Hi
I have fine-tuned yolov5s on my custom dataset. Training goes very smoothly.
There is a slight discrepancy in the image-size used in detect.py and test.py
Training is done with img-size=960.
Please find attached terminal output files for detect and test for same model, same val set.

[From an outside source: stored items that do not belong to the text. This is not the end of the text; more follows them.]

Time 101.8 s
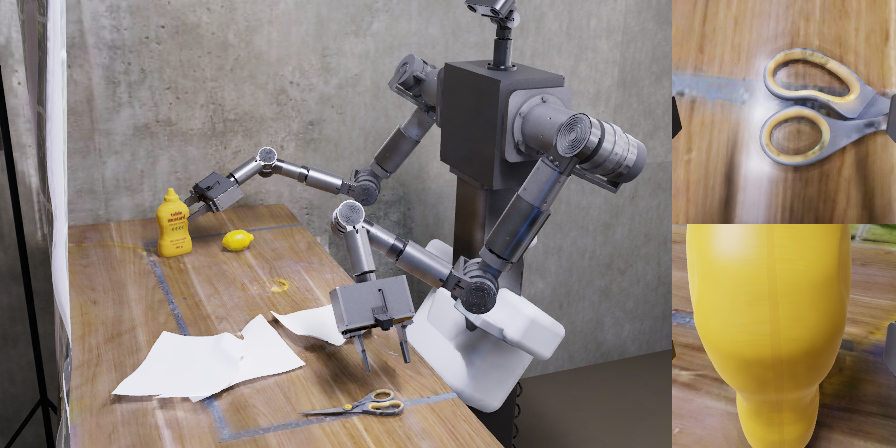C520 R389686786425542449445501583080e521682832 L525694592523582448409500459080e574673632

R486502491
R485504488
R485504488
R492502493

For detect.py, each image inference is carried out at 640x960
For test.py results are measured at 960x960
Can you explain the difference?
--DETECT.py--
nohup python3 detect.py --source=../coco128/images/val --img-size=960 --device=0 --iou-thres=0.65 --conf-thres=0.1 --weights=runs/exp9/weights/best.pt
Using CUDA device0 _CudaDeviceProperties(name='Tesla T4', total_memory=15109MB)
Model Summary: 140 layers, 7.25731e+06 parameters, 6.61683e+06 gradients
Namespace(agnostic_nms=False, augment=False, classes=None, conf_thres=0.1, device='0', img_size=960, iou_thres=0.65, output='inference/output', save_txt=False, source='../coco128/images/val', update=False, view_img=False, weights=['runs/exp9/weights/best.pt'])
Fusing layers...
image 1/600 /home/ubuntu/coco128/images/val/image_1.png: 640x960 18 Xs, 1 As, 1 Bs, 2 Cs, 1 Ds, Done. (0.015s)
image 2/600 /home/ubuntu/coco128/images/val/image_1008.png: 640x960 12 Xs, 3 As, 1 Bs, 2 Cs, 1 Ds, Done. (0.013s)
Results saved to inference/output
Done. (0.028s)
--TEST.py--
nohup python3 test.py --data=data/coco128.yaml --batch-size=16 --img-size=960 --device=0 --verbose --task=val --weights=runs/exp9/weights/best.pt
Using CUDA device0 _CudaDeviceProperties(name='Tesla T4', total_memory=15109MB)
Model Summary: 140 layers, 7.25731e+06 parameters, 6.61683e+06 gradients
0it [00:00, ?it/s]
Scanning labels ../coco128/labels/val.cache (600 found, 0 missing, 0 empty, 0 duplicate, for 600 images): 600it [00:00, 12336.79it/s]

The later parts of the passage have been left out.